Chroma Subsampling
The human eye is far less sensitive to changes in chrominance than to changes in luminance. Since YUV already has a separate luma channel the next logical step is to lower the resolution of the chroma samples. In other words, a single chroma sample can be used for multiple pixels. In fact, some YUV implementations sample chroma at 1/4 the resolution of luma. Since the bpp for chroma is 2/3 of the total bpp this can save a lot of space. DVD, for example, uses YV12, which has only one U and one V value per block of four pixels. This cuts the bitrate in half - from 24bpp to 12bpp. Each variation on chroma sampling is considered a separate color space, but they can all be described as being in the YUV color space.

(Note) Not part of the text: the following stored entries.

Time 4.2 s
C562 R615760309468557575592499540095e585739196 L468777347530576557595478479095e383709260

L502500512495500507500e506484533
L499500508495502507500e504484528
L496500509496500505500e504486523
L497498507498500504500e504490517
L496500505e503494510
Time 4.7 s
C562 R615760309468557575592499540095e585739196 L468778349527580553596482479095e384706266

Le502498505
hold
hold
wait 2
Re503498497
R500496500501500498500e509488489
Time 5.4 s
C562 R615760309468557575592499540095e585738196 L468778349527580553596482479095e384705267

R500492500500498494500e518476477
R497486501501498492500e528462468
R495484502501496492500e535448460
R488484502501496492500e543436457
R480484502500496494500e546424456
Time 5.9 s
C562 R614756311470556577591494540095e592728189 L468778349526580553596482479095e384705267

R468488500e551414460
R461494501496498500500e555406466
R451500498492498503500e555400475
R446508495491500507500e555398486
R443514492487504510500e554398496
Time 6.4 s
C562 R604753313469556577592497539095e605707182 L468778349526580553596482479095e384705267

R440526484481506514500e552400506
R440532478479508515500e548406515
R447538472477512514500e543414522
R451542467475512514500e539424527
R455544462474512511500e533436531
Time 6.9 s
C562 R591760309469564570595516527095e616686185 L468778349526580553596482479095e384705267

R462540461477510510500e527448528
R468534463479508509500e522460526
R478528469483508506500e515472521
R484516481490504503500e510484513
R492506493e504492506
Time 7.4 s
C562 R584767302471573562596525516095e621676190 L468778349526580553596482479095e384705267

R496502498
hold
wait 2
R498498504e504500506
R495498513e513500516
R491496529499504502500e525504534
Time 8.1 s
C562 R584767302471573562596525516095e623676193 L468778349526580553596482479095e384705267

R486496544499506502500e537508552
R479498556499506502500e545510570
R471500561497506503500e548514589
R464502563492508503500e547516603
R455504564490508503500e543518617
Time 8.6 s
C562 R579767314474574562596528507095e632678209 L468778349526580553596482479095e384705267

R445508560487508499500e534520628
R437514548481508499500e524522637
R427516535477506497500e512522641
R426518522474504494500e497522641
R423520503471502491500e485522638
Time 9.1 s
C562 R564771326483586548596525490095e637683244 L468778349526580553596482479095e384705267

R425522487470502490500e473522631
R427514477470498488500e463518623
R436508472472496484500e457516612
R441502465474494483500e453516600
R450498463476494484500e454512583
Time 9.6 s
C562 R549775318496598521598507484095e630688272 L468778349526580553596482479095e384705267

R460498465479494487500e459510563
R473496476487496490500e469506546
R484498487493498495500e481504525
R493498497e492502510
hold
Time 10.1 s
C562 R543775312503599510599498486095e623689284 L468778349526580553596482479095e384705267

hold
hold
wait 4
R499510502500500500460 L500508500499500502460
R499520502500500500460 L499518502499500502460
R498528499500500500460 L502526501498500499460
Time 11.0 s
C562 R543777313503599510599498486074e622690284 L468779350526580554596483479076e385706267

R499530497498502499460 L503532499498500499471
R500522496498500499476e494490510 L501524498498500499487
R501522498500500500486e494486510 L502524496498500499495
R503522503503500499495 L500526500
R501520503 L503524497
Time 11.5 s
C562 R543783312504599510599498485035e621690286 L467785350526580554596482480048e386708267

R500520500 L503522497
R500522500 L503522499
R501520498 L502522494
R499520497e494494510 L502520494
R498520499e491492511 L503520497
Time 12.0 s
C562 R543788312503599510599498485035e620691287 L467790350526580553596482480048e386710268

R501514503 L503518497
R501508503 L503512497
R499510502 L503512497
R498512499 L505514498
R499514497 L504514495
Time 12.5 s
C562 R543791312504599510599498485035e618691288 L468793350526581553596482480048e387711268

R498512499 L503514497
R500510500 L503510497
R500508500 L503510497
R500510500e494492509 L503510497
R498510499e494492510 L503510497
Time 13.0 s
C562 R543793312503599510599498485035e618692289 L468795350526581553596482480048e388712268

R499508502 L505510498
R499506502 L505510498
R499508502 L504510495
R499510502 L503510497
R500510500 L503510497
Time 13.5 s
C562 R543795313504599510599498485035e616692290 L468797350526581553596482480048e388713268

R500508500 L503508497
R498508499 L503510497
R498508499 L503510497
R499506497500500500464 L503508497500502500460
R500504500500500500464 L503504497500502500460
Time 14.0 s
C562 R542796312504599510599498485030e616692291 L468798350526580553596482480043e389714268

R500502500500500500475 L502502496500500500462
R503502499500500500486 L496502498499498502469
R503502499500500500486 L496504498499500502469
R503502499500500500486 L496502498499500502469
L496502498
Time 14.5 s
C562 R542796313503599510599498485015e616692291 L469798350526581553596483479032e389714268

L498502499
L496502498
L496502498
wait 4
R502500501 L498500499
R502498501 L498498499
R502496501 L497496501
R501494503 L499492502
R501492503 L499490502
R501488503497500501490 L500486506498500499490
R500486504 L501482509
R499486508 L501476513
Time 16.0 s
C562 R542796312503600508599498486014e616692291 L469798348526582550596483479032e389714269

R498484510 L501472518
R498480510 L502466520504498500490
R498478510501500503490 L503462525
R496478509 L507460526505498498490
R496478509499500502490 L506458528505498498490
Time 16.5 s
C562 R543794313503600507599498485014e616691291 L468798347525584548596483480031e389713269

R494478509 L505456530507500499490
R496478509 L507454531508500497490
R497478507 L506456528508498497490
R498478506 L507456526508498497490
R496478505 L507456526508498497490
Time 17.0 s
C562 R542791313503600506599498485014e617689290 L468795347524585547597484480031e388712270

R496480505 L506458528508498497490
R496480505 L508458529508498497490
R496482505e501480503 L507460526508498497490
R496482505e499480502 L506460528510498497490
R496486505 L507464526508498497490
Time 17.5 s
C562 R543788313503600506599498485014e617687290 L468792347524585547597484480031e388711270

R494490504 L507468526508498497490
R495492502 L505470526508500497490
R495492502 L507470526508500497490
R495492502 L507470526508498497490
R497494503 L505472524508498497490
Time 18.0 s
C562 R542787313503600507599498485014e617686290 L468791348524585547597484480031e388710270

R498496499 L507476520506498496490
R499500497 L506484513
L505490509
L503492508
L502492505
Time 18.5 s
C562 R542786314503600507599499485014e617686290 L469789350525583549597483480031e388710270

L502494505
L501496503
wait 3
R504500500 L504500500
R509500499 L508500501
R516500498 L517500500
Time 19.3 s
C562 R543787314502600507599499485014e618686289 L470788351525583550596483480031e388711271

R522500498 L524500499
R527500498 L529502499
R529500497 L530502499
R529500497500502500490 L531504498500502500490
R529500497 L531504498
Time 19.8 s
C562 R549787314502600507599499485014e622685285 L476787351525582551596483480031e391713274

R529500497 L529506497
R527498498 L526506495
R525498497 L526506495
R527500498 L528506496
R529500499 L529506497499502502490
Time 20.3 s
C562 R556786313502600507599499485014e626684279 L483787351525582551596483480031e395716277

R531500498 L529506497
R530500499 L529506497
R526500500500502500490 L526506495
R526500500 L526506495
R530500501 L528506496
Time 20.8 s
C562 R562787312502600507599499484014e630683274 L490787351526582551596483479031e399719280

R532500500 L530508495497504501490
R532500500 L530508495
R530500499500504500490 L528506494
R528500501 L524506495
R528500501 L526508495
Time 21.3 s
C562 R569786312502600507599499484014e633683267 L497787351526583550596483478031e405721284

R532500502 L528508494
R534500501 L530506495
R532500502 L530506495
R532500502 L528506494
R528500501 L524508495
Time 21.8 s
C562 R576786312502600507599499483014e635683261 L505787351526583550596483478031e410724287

Each YUV color space can be described with a series of three numbers, representing the relationship between the number of Y samples and the number of U and V samples. The primary YUV color spaces you're likely to see are 4:2:0, 4:2:2, and 4:1:1. While I've seen explanations for a supposed system that can be used to understand what these numbers mean, I can't verify the accuracy of these explanations, and in the end it's easier to simply memorize what each standard set of numbers means.
4:2:2
In 4:2:2 YUV each pair of chroma samples is shared across a pair of pixels horizontally adjacent to each other. The vertical luma and chroma resolution are identical. MPEG-2 and MPEG-4 both technically support 4:2:2 YUV, but I'm not aware of any encoder or standalone player format that takes advantage of this.
4:2:0
YUV with a chroma subsampling of 4:2:0 shares chroma samples across both horizontally adjacent and vertically adjacent pixels. Each 2x2 block of pixels contains only a single U/V chroma sample.
4:1:1
Much like 4:2:2, 4:1:1 YUV uses the same vertical resolution for chroma as luma. Unlike 4:2:2, the horizontal resolution is only 1/4 of the luma, meaning each group of four horizontally adjacent pixels shares a single piece of U/V information.
Sample Locations
Although it would be possible to simply repeat the same chroma information for each pixel that shares a pair of chroma samples, the quality is much better if the chroma is assigned to a specific point and then values between any two points (samples) is interpolated. Interpolation means simply taking two points and mathematically determining the value of the points in between. Depending on the algorithm involved, more points can be considered for greater accuracy. For example, consider three points in a line. If the first point has a red value of 0, the last has a red value of 255, and the middle a value of 127, you can be fairly certain that colors in between them are even graduations. In reality, the logic required to interpolate the additional pixels is much more complicated than that, but the basic idea is the same.
Packed vs. Planar
There are two ways for a YUV encoded picture to be stored in a file. The most common is using a packed format. This simply means that the luma and chroma samples are stored next to each other in the file. For example, a 4:2:2 encoded frame could have the folowing order:
|U|Y|V|Y|U|Y|V|Y|U|Y|V|Y|U|Y|V|Y|
Each chroma sample is located in the exact same coordinate of the frame as the corresponding Y sample. Each group of pixels that share a single chroma sample is called a macro pixel.
The alternative, planar format, changes the order so that all the Y information for a given frame is followed by all the U information for that frame, which is followed by all the V information for the frame. Think of it as starting with a surface that's backlit with a single white lamp for each pixel in a frame. Then a sheet of translucent blue material with the chroma samples and interpolated points in between is put over the top. Finally a translucent red sheet, with chroma samples and interpolated points, is put on top of the blue. When all three layers are in place you have your final picture.
So why bother with planar format? It has one major advantage over packed formats. Since luma is never subsampled, each luma point is always at an exact pixel location. Chroma however doesn't necessarily need to be lined up perfectly with a single pixel. With a planar format pixels can be placed on a grid that centers them between pixels. For example, a 4:2:0 encoded frame could make use of this by putting the chroma samples in the center, where all four pixels a sample applies to meet.